There are starting to pop-up initiatives were the objective is not to predict outcomes. Instead they aim to clean and make easily usable certain data sets for public use. This is due to the high barrier for a lot of people to spend huge amounts of time doing this labour intensive task. Furthermore, to acknowledge that the machine learning world is evolving quickly and what it might not be usable now, it might be in a few years, if and only if, the raw material (data) is correctly labeled and made usable.

The Product Edge in Machine Learning Startups - a16z Podcast
a16z Podcast: The Product Edge in Machine Learning Startups

By the way, the most important is to have domain specific knowledge of the problem we would like to solve. This is why is so important to embed data scientists inside the team that wants to solve the problem. Hopefully it is the same team that is going to use the solution.

I believe this is why big companies such as Google or Facebook open source their algorithms, for everyone to use and develop. You can read more about the same idea in this article by The Guardian.
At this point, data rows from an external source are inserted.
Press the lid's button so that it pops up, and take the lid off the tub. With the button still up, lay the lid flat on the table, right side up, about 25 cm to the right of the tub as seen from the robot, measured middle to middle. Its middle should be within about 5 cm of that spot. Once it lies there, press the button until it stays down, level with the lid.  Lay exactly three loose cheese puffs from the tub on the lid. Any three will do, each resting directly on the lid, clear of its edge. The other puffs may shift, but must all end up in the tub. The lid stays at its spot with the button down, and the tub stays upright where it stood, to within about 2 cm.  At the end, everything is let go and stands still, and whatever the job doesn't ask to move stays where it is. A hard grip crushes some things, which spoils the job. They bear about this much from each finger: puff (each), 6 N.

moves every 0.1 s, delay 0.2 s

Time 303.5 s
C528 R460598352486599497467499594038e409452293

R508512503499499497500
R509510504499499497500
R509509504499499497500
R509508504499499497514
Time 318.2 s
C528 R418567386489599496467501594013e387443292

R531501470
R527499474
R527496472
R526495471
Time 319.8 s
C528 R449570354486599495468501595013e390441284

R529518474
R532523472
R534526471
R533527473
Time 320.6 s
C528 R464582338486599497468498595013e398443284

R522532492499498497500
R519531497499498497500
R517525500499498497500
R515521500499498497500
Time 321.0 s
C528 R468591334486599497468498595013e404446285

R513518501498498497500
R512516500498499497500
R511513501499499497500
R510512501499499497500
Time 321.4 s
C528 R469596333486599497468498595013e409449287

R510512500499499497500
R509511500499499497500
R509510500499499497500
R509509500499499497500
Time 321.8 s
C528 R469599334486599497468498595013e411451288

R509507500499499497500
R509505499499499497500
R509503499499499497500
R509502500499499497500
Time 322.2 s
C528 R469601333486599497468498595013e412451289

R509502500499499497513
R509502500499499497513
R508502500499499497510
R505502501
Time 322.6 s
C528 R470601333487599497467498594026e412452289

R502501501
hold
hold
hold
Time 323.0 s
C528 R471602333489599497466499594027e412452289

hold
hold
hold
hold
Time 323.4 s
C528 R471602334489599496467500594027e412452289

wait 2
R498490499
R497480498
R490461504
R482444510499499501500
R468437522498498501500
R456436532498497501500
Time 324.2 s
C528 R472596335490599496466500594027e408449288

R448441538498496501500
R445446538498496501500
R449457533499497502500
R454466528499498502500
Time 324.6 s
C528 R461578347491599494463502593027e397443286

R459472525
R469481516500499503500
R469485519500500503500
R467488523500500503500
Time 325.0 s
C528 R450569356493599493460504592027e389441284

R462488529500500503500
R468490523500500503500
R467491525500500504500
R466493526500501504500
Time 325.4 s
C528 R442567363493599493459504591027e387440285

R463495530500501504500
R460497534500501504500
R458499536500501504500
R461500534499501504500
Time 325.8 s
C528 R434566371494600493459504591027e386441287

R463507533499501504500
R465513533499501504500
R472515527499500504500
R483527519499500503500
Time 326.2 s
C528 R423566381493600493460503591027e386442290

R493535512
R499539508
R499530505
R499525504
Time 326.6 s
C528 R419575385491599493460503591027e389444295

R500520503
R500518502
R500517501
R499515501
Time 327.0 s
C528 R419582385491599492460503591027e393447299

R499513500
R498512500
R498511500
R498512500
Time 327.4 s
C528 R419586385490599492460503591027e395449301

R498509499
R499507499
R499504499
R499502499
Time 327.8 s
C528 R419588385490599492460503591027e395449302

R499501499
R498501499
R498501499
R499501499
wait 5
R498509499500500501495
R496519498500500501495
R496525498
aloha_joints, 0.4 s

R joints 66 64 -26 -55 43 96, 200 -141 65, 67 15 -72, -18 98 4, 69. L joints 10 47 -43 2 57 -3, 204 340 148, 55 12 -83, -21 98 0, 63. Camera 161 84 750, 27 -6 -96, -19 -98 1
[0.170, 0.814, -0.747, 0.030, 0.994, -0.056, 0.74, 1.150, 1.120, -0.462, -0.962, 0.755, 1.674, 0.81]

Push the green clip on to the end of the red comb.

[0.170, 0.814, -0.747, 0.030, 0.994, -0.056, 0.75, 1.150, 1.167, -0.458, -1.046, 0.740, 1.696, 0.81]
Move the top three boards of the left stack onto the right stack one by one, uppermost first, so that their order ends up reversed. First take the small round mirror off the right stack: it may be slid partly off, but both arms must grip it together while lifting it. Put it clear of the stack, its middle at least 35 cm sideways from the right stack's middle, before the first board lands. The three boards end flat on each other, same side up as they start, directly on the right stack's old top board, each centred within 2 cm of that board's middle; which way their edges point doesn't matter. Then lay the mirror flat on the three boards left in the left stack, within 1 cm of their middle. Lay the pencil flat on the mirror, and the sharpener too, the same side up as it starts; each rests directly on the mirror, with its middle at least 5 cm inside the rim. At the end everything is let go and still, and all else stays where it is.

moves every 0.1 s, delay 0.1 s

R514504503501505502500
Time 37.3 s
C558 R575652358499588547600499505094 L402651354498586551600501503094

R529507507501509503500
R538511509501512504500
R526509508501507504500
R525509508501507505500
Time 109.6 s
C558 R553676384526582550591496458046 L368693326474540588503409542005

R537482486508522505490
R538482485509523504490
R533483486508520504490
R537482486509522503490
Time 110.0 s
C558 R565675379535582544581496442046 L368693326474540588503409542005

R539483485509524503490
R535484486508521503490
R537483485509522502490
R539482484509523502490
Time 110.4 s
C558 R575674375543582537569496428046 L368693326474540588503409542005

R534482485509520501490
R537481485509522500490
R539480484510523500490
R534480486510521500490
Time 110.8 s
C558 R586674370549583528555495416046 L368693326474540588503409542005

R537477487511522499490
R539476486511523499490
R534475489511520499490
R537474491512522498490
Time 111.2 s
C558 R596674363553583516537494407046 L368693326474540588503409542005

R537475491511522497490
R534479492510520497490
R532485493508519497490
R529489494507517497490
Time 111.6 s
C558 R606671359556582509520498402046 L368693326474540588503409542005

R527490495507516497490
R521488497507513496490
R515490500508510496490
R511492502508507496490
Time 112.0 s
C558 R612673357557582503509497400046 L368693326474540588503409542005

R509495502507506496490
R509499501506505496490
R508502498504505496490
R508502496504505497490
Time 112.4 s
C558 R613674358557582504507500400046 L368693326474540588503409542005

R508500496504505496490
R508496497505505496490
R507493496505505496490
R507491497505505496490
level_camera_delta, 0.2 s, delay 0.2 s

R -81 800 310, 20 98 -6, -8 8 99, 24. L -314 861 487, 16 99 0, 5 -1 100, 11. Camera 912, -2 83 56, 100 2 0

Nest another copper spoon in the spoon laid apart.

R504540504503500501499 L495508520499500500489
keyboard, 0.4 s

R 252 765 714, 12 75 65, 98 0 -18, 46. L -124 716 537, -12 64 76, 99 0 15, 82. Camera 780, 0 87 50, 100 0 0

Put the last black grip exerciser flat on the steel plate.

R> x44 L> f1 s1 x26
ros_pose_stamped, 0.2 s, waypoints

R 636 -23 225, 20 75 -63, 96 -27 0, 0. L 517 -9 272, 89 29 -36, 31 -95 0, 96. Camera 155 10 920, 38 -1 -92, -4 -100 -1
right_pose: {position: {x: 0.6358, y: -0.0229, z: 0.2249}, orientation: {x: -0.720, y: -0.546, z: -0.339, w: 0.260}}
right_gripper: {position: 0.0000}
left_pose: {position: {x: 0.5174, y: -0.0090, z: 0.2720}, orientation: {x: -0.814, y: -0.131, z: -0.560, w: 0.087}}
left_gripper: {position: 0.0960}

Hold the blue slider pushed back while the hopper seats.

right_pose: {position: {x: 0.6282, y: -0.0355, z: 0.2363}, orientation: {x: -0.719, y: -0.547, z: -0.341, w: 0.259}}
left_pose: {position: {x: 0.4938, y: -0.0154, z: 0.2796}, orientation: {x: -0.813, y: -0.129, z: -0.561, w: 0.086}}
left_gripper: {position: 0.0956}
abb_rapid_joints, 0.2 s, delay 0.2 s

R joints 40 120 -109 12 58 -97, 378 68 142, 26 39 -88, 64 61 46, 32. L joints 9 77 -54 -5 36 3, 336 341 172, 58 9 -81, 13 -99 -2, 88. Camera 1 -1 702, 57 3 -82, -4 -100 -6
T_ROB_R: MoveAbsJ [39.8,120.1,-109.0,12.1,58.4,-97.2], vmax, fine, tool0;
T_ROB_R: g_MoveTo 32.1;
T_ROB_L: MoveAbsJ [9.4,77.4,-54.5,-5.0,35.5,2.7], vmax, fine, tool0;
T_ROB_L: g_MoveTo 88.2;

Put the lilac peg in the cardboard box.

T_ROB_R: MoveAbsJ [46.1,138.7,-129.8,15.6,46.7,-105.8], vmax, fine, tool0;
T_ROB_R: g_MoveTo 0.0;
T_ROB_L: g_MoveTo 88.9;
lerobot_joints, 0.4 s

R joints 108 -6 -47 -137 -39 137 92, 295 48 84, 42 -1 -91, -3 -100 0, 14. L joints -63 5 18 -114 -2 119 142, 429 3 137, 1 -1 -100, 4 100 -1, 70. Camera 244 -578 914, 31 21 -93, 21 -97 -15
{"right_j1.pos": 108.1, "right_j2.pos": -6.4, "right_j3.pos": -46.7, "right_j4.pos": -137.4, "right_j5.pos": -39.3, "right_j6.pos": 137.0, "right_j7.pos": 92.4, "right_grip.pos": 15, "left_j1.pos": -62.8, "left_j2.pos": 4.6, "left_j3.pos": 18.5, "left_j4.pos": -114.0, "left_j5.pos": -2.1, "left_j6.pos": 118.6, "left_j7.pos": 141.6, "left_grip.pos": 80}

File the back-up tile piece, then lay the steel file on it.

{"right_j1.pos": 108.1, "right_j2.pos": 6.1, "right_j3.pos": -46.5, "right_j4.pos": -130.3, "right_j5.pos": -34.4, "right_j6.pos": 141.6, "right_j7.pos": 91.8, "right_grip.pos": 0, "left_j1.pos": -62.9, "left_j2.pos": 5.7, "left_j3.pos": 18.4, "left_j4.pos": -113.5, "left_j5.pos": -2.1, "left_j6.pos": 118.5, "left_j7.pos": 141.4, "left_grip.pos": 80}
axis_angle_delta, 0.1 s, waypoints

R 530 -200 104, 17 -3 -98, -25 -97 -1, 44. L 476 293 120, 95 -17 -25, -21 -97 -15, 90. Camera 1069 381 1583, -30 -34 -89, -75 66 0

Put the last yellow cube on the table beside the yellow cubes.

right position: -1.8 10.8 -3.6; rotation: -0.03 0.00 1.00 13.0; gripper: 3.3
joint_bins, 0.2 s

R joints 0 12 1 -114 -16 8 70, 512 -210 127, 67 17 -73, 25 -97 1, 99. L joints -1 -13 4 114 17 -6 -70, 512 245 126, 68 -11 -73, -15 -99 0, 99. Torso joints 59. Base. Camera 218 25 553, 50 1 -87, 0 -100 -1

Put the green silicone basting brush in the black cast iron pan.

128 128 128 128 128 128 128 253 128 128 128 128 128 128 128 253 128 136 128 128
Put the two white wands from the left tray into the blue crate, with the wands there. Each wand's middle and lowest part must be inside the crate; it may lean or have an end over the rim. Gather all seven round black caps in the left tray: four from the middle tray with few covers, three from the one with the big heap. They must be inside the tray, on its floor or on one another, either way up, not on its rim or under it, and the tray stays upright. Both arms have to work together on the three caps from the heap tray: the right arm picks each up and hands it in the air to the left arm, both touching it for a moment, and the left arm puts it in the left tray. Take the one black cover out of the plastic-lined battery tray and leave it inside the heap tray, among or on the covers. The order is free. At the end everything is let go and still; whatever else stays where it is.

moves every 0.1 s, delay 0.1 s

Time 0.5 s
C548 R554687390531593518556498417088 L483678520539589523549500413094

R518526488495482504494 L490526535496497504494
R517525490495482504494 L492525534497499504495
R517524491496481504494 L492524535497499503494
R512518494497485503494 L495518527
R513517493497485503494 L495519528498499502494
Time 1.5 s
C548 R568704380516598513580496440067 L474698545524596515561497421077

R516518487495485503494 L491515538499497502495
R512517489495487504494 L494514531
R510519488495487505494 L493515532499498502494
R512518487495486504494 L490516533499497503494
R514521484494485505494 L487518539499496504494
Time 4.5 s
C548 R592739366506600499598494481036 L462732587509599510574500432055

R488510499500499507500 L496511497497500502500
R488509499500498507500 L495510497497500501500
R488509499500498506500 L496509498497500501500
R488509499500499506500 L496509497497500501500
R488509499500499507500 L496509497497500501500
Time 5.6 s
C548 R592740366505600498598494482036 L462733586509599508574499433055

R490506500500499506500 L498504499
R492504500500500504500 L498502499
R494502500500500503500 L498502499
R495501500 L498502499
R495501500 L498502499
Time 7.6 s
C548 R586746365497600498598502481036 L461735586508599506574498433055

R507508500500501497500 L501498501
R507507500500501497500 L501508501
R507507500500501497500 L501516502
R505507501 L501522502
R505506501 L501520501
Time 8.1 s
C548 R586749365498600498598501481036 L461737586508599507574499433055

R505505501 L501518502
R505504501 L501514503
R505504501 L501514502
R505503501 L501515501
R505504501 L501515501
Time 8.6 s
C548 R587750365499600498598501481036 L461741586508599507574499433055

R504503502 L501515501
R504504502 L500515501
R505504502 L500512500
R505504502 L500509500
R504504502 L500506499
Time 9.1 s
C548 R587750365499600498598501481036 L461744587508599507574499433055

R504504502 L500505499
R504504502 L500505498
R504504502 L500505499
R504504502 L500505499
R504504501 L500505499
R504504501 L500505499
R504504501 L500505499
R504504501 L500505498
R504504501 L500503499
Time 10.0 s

“By sharing their algorithms, Facebook and Google are merely sharing the recipe. Someone has to provide the eggs and flour and provide the baking facilities (which in Google and Facebook’s case are vast data-computation facilities, often located near hydroelectric power stations for cheaper electricity).”

The Guardian.

If the killer algorithm that gives you competitive advantage existed, most probably won’t be open sourced that easy. And since it doesn’t exist yet, is not a bad idea to open a whole new business like cloud services.

“This is probably why Facebook and Google have so freely shared their methodologies: they know that the real value in their companies is the vast quantities of data they retain about each one of us.”

The Guardian.


Failure Data

Same principle applies to fault data. Without the proper labeling of the failure data, it is quite challenging to extract meaningful information.
Ideally we will have information such as failure initiator, mode & mechanism, as well as, the environmental conditions in which the component was designed to operate and the conditions in which was (and is) operating.

Context is key
Context is key

Then we could go one layer deeper and gather more contextual information from the previous steps like batch number, time in operation (if it’s a time driven failure mechanism), warehousing conditions, recommended maintenance plan, executed maintenance plan, etc.

“The combination of some data and an aching desire for an answer does not ensure that a reasonable answer can be extracted from a given body of data.”

John Tukey

Seems clear to me that, to gather this information in all occasions is quite difficult, if not impossible in all occasions. Therefore there is a long way to go from domain specific knowledge to automatically feed an algorithm and extract meaningful information.

I find myself listening every now and then buzzwords for tools as something meritorious. The tools are not the solution, but the means to find a solution!

So I propose something, instead of saying that we use machine learning as the end purpose, let’s talk about the problem that we are trying to solve and what tools & techniques we could use to try to solve it.

This is a mistake that I see time and time again in professional circles, as well as in the media. Am I being too rigid? Shall the problem be tackled from both sides? Maybe algorithm based and domain specific knowledge?